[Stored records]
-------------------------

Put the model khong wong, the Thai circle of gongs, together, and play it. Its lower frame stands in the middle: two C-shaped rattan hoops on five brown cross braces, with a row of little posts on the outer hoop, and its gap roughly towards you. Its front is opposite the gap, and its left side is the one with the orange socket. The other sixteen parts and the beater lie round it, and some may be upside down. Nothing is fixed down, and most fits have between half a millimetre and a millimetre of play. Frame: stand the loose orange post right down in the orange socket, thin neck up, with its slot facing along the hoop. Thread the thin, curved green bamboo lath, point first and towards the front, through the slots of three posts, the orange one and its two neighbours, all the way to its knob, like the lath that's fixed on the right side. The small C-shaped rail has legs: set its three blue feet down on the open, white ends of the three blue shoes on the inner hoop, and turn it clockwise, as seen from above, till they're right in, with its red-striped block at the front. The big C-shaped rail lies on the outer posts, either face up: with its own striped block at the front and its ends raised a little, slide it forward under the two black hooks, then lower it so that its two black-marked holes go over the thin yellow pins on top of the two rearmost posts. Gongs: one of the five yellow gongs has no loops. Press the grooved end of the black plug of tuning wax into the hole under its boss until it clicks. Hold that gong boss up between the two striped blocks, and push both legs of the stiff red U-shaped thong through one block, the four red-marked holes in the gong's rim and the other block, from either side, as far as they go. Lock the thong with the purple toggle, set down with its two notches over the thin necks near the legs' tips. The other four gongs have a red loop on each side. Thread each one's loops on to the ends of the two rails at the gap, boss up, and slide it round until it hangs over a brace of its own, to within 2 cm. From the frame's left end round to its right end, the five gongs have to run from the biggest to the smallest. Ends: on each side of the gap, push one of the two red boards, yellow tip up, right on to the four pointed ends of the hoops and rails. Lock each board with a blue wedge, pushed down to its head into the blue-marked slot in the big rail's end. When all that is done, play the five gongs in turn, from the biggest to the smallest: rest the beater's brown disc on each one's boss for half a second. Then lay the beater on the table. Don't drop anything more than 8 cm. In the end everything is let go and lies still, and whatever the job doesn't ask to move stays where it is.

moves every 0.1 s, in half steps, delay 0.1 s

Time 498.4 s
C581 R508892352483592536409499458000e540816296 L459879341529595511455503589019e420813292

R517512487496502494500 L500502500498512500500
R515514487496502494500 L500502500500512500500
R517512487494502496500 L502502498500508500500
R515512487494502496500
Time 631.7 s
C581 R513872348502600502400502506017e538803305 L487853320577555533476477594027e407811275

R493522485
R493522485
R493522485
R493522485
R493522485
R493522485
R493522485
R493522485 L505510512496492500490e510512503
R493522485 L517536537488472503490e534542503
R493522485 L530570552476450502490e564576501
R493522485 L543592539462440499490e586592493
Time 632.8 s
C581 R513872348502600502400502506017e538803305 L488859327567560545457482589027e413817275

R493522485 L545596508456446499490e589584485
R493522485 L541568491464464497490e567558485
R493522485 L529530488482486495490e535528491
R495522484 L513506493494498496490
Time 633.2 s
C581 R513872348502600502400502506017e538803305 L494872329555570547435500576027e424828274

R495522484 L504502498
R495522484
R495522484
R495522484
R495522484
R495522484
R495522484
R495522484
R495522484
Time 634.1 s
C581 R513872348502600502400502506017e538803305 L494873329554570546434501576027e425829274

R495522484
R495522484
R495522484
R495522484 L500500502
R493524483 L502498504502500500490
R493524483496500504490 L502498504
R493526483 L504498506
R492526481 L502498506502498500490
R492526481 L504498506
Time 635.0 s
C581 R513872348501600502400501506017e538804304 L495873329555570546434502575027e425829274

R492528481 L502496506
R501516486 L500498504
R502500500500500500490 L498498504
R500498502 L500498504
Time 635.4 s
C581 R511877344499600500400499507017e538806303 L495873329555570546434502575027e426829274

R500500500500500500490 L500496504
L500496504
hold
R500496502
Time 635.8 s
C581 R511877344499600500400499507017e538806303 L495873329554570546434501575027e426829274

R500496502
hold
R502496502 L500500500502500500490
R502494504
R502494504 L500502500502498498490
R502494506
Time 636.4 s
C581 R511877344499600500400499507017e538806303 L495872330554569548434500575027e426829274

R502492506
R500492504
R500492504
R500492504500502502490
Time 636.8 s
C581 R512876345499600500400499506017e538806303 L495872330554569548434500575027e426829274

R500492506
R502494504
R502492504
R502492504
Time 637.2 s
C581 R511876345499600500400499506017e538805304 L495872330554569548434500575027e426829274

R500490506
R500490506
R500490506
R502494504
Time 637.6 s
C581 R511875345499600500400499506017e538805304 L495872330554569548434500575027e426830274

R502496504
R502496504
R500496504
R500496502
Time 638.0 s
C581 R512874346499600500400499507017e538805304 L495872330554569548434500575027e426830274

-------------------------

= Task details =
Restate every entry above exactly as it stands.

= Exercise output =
Put the model khong wong, the Thai circle of gongs, together, and play it. Its lower frame stands in the middle: two C-shaped rattan hoops on five brown cross braces, with a row of little posts on the outer hoop, and its gap roughly towards you. Its front is opposite the gap, and its left side is the one with the orange socket. The other sixteen parts and the beater lie round it, and some may be upside down. Nothing is fixed down, and most fits have between half a millimetre and a millimetre of play. Frame: stand the loose orange post right down in the orange socket, thin neck up, with its slot facing along the hoop. Thread the thin, curved green bamboo lath, point first and towards the front, through the slots of three posts, the orange one and its two neighbours, all the way to its knob, like the lath that's fixed on the right side. The small C-shaped rail has legs: set its three blue feet down on the open, white ends of the three blue shoes on the inner hoop, and turn it clockwise, as seen from above, till they're right in, with its red-striped block at the front. The big C-shaped rail lies on the outer posts, either face up: with its own striped block at the front and its ends raised a little, slide it forward under the two black hooks, then lower it so that its two black-marked holes go over the thin yellow pins on top of the two rearmost posts. Gongs: one of the five yellow gongs has no loops. Press the grooved end of the black plug of tuning wax into the hole under its boss until it clicks. Hold that gong boss up between the two striped blocks, and push both legs of the stiff red U-shaped thong through one block, the four red-marked holes in the gong's rim and the other block, from either side, as far as they go. Lock the thong with the purple toggle, set down with its two notches over the thin necks near the legs' tips. The other four gongs have a red loop on each side. Thread each one's loops on to the ends of the two rails at the gap, boss up, and slide it round until it hangs over a brace of its own, to within 2 cm. From the frame's left end round to its right end, the five gongs have to run from the biggest to the smallest. Ends: on each side of the gap, push one of the two red boards, yellow tip up, right on to the four pointed ends of the hoops and rails. Lock each board with a blue wedge, pushed down to its head into the blue-marked slot in the big rail's end. When all that is done, play the five gongs in turn, from the biggest to the smallest: rest the beater's brown disc on each one's boss for half a second. Then lay the beater on the table. Don't drop anything more than 8 cm. In the end everything is let go and lies still, and whatever the job doesn't ask to move stays where it is.

moves every 0.1 s, in half steps, delay 0.1 s

Time 498.4 s
C581 R508892352483592536409499458000e540816296 L459879341529595511455503589019e420813292

R517512487496502494500 L500502500498512500500
R515514487496502494500 L500502500500512500500
R517512487494502496500 L502502498500508500500
R515512487494502496500
Time 631.7 s
C581 R513872348502600502400502506017e538803305 L487853320577555533476477594027e407811275

R493522485
R493522485
R493522485
R493522485
R493522485
R493522485
R493522485
R493522485 L505510512496492500490e510512503
R493522485 L517536537488472503490e534542503
R493522485 L530570552476450502490e564576501
R493522485 L543592539462440499490e586592493
Time 632.8 s
C581 R513872348502600502400502506017e538803305 L488859327567560545457482589027e413817275

R493522485 L545596508456446499490e589584485
R493522485 L541568491464464497490e567558485
R493522485 L529530488482486495490e535528491
R495522484 L513506493494498496490
Time 633.2 s
C581 R513872348502600502400502506017e538803305 L494872329555570547435500576027e424828274

R495522484 L504502498
R495522484
R495522484
R495522484
R495522484
R495522484
R495522484
R495522484
R495522484
Time 634.1 s
C581 R513872348502600502400502506017e538803305 L494873329554570546434501576027e425829274

R495522484
R495522484
R495522484
R495522484 L500500502
R493524483 L502498504502500500490
R493524483496500504490 L502498504
R493526483 L504498506
R492526481 L502498506502498500490
R492526481 L504498506
Time 635.0 s
C581 R513872348501600502400501506017e538804304 L495873329555570546434502575027e425829274

R492528481 L502496506
R501516486 L500498504
R502500500500500500490 L498498504
R500498502 L500498504
Time 635.4 s
C581 R511877344499600500400499507017e538806303 L495873329555570546434502575027e426829274

R500500500500500500490 L500496504
L500496504
hold
R500496502
Time 635.8 s
C581 R511877344499600500400499507017e538806303 L495873329554570546434501575027e426829274

R500496502
hold
R502496502 L500500500502500500490
R502494504
R502494504 L500502500502498498490
R502494506
Time 636.4 s
C581 R511877344499600500400499507017e538806303 L495872330554569548434500575027e426829274

R502492506
R500492504
R500492504
R500492504500502502490
Time 636.8 s
C581 R512876345499600500400499506017e538806303 L495872330554569548434500575027e426829274

R500492506
R502494504
R502492504
R502492504
Time 637.2 s
C581 R511876345499600500400499506017e538805304 L495872330554569548434500575027e426829274

R500490506
R500490506
R500490506
R502494504
Time 637.6 s
C581 R511875345499600500400499506017e538805304 L495872330554569548434500575027e426830274

R502496504
R502496504
R500496504
R500496502
Time 638.0 s
C581 R512874346499600500400499507017e538805304 L495872330554569548434500575027e426830274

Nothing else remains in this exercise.